Peter Suber (02 Dec 2009), Open Access and the Google Book Settlement

Jon Image
Daniel Brandt
Suber understates Google's plan for world domination.

This line from Suber's document is misleading:
QUOTE
When the lawsuit was filed, Google suspended its scanning of copyrighted books, but continued its scanning and posting of public-domain books without objection from any quarter.
Note this page:
QUOTE
On August 11, Google announced on its blog that they are suspending its scanning of copyrighted works from libraries. Scanning will resume in November, which presumably gives publishers who are rights-holders time to opt-out with a list of books they do not want scanned at the library.
Yes, they suspended it for nearly three months. That was four years ago. Big deal.

The bottom line: Google has been scanning ALL books that the library provides. The various libraries have no incentive to restrict the types of books it provides, because in the confidential agreements that Google made with the libraries, Google indemnifies them against any legal challenges. Moreover, the library gets a copy of the scan.

Take the University of Michigan, for example, which is Larry Page's alma mater and the largest library scanning project by far.

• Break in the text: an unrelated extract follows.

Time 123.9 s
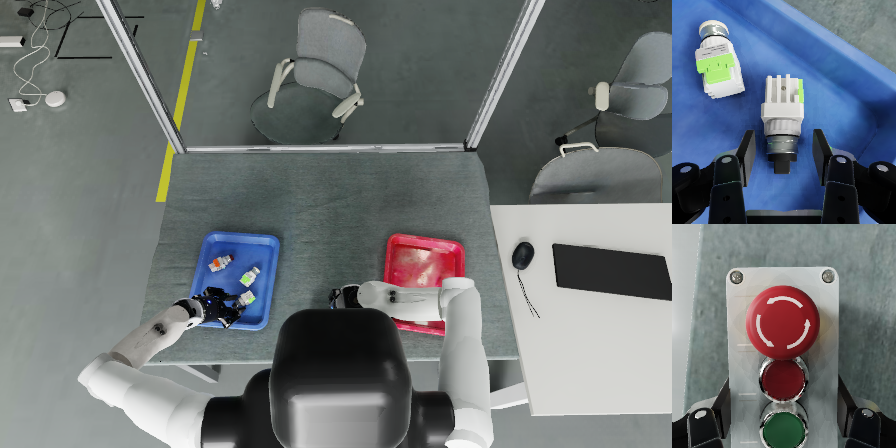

Google has continued to scan all books from that library: in-print, out-of-print, in-copyright, orphan, public domain, etc. And all languages. The Chinese just recently said, "Hold on here, you cannot scan copyrighted material from Chinese writers." So has India. So has Germany. So has France. So has Italy. Google cut them out of Settlement 2.0, but they continue to scan books copyrighted in these and other countries.

Is Google listening? Nope, they just keep scanning. The Settlement completely sidestepped the copyright issue, which gave Google Four More Years of mass-scanning. Why did the plaintiffs, who sued on the grounds of copyright infringement, fall for it? Well, there's that little matter of Google agreeing to pay up to $30 million to the plaintiff's attorneys.

That's why it's called a book grab.
dtobias
Peter Suber is the creator of Nomic, the game in which changing the rules is a move.